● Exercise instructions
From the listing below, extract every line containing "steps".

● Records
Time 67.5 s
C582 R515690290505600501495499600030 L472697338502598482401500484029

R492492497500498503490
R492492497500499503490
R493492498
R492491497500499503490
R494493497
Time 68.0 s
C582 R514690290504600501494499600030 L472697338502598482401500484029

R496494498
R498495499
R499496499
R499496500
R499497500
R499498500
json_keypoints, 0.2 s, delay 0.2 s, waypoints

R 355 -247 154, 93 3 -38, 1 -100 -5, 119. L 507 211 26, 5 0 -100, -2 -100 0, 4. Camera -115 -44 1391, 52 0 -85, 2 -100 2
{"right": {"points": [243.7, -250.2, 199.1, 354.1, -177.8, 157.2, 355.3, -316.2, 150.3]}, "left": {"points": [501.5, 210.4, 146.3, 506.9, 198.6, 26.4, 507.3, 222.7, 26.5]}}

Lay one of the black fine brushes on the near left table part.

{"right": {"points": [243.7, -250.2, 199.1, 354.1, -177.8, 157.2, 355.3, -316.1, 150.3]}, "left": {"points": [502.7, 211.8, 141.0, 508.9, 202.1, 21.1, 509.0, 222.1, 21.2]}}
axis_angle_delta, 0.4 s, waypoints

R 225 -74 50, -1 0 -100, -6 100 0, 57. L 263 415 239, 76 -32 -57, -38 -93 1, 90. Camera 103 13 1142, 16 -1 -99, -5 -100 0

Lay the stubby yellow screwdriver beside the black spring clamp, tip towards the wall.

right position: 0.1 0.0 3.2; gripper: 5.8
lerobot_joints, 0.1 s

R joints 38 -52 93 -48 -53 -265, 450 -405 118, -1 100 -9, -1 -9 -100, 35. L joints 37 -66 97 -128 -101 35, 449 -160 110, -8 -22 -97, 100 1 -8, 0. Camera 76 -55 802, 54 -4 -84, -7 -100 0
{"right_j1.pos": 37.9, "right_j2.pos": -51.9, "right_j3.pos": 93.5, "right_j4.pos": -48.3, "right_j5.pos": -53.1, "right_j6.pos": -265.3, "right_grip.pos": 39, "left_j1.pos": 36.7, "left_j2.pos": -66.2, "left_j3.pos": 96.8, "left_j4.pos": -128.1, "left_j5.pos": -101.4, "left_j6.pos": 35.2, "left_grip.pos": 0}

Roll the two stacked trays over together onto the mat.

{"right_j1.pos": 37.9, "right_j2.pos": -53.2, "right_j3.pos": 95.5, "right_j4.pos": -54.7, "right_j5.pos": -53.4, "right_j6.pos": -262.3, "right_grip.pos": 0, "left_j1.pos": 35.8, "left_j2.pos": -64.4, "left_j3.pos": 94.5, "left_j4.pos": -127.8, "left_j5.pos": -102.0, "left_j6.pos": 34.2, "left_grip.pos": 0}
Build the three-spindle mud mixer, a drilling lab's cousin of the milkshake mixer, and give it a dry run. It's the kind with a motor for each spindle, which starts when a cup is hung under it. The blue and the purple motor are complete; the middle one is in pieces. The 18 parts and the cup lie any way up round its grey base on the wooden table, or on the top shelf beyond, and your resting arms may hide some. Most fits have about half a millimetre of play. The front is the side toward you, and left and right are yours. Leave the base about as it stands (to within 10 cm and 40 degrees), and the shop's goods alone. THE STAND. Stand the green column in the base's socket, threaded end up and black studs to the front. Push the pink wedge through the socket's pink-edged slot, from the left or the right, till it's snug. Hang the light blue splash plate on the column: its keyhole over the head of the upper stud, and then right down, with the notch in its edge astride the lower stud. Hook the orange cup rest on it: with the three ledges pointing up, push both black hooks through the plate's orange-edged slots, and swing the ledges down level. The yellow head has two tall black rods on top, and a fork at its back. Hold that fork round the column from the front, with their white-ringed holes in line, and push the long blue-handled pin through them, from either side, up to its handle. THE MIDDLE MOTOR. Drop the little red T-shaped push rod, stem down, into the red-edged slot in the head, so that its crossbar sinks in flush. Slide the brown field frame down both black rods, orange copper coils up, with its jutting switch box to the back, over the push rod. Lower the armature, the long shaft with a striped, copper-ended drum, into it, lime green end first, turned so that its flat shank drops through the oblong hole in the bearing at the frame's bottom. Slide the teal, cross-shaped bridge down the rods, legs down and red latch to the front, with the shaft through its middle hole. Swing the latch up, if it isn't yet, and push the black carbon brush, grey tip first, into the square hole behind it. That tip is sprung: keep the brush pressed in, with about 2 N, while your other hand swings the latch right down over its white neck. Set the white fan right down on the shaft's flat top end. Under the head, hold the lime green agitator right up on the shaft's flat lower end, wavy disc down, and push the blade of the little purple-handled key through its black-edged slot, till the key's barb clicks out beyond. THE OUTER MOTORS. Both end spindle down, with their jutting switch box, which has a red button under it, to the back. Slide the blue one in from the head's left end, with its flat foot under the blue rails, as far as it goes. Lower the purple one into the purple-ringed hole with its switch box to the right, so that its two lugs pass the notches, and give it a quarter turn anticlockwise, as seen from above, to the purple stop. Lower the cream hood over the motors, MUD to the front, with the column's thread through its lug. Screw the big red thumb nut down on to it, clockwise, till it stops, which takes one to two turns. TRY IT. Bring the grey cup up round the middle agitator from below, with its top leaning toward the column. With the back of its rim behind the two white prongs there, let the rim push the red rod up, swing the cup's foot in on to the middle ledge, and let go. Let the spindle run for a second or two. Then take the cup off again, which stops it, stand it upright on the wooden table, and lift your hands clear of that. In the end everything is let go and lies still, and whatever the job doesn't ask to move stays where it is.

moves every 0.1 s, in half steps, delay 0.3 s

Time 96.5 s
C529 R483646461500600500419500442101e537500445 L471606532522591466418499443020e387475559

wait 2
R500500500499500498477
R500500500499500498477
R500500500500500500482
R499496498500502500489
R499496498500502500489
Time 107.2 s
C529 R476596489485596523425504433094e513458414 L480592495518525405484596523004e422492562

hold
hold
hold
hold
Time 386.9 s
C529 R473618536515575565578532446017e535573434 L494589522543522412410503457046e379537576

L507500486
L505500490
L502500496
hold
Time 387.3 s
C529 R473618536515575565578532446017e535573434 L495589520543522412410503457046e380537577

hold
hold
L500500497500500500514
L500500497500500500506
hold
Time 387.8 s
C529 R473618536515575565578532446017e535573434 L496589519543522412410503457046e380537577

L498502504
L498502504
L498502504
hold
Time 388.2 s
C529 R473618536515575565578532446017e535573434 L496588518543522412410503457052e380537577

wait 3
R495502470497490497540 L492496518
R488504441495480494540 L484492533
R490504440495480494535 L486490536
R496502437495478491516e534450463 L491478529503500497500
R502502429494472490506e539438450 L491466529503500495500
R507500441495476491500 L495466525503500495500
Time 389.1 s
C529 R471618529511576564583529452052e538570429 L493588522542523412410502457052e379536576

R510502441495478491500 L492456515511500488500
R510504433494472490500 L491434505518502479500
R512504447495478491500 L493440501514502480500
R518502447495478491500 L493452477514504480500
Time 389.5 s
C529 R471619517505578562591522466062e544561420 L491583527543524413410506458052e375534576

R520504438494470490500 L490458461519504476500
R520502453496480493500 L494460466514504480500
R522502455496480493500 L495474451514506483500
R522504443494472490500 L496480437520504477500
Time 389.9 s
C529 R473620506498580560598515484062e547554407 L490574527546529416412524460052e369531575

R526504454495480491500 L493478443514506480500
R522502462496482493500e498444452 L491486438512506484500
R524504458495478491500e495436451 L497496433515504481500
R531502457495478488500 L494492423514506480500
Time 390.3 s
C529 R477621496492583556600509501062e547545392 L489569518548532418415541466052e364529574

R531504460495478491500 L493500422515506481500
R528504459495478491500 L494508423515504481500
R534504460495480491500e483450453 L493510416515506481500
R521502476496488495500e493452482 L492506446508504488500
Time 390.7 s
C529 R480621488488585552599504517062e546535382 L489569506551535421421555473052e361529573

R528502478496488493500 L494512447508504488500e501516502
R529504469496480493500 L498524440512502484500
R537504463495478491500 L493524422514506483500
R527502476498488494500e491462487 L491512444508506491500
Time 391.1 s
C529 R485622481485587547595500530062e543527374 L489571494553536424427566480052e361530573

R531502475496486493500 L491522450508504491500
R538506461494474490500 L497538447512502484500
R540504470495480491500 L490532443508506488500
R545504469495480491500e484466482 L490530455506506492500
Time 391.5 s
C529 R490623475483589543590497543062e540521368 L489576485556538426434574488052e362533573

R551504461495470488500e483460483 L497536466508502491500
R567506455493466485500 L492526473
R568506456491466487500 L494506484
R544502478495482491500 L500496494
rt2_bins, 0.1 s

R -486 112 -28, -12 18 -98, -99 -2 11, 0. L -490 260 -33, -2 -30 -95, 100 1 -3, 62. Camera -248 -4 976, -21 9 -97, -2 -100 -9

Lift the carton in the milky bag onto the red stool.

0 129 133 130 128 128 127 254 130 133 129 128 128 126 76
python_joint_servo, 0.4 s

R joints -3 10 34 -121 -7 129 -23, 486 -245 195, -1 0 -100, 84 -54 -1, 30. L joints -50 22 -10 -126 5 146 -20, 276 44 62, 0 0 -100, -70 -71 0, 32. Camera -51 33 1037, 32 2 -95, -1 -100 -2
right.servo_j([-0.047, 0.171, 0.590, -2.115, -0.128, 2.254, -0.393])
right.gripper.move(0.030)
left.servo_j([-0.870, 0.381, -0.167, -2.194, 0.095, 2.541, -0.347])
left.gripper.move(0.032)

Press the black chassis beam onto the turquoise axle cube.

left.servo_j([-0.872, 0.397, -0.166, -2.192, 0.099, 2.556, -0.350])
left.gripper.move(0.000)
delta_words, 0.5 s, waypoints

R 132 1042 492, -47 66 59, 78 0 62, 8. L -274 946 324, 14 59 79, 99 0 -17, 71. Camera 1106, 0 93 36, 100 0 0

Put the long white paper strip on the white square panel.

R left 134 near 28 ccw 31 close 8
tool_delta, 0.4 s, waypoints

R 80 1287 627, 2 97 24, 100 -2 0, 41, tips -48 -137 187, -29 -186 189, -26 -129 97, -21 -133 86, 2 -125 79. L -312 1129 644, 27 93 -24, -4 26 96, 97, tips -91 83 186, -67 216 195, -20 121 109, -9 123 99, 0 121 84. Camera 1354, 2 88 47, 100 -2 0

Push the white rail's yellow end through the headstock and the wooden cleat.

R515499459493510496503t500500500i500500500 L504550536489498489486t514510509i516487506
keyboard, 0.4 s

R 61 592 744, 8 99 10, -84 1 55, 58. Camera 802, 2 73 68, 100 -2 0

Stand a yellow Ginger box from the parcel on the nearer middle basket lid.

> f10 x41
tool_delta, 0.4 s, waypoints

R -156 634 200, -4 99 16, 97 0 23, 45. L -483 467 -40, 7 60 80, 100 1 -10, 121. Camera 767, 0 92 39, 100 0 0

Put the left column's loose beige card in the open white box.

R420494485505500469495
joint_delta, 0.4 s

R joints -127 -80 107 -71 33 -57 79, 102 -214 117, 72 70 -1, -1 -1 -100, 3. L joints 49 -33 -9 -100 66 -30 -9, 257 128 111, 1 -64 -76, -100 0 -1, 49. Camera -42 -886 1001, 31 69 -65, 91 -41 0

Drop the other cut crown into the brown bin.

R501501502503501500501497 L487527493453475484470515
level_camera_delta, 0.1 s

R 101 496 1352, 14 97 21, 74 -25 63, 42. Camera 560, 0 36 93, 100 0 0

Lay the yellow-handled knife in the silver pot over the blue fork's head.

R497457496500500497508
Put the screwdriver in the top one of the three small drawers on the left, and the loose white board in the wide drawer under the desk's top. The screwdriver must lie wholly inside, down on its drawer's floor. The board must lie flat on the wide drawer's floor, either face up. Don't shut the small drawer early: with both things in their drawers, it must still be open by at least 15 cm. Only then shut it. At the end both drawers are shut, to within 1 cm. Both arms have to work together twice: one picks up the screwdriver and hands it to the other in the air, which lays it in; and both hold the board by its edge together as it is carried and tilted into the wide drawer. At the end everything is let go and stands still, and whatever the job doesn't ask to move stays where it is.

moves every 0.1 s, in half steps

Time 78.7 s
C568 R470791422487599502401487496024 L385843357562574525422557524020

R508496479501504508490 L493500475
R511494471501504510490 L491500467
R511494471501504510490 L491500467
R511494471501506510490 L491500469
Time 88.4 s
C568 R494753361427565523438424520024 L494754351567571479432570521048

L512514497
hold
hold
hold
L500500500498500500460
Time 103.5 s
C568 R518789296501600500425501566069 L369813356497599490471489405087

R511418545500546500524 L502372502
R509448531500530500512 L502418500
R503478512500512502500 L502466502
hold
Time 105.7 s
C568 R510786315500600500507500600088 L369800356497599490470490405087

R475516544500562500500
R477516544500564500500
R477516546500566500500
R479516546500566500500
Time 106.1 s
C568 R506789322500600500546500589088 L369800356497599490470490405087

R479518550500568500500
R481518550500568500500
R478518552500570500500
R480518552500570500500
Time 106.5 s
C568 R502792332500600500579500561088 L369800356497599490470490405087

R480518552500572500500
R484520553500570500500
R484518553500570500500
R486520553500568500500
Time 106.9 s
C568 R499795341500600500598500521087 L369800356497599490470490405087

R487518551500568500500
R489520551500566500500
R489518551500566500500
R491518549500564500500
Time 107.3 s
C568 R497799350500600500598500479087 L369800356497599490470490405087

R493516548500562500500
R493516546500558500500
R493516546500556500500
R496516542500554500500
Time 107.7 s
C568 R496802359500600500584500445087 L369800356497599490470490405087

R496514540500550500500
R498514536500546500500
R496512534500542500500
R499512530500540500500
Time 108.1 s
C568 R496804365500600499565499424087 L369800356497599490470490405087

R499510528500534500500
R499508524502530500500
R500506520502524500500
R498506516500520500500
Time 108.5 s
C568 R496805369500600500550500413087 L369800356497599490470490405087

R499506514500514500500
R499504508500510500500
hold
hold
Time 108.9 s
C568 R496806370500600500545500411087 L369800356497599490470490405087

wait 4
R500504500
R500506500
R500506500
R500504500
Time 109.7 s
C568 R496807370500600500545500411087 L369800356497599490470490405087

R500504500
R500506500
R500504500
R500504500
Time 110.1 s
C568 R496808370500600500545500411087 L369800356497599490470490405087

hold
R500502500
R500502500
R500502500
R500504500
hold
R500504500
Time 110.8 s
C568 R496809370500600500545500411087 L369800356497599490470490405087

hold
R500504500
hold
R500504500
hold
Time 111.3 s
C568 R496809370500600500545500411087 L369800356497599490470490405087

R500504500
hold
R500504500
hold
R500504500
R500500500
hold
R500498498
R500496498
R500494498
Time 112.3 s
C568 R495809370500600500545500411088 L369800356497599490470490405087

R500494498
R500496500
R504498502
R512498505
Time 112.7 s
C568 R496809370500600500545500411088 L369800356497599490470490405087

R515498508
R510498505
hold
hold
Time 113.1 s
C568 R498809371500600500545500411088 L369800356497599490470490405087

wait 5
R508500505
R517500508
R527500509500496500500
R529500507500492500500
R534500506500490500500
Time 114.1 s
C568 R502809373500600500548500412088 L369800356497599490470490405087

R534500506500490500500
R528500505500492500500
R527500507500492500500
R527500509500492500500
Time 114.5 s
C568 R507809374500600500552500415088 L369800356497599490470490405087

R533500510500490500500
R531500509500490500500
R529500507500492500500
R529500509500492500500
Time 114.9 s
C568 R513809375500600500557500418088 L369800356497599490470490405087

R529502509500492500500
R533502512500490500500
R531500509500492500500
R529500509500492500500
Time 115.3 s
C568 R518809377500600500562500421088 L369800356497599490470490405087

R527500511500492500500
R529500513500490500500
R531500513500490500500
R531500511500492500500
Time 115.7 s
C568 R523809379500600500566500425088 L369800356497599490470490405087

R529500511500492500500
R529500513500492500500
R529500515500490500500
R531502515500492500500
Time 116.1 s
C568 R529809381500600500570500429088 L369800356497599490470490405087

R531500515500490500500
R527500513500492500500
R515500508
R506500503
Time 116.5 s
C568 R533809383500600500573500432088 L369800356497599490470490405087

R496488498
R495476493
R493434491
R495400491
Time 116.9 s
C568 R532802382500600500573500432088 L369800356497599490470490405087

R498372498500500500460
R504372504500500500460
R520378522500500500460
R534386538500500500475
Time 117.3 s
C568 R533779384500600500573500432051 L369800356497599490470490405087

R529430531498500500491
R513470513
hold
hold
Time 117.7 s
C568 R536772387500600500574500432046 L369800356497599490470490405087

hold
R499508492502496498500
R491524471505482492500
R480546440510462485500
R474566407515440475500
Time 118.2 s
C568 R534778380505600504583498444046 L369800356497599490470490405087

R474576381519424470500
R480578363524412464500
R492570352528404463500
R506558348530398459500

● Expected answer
moves every 0.1 s, in half steps, delay 0.3 s
moves every 0.1 s, in half steps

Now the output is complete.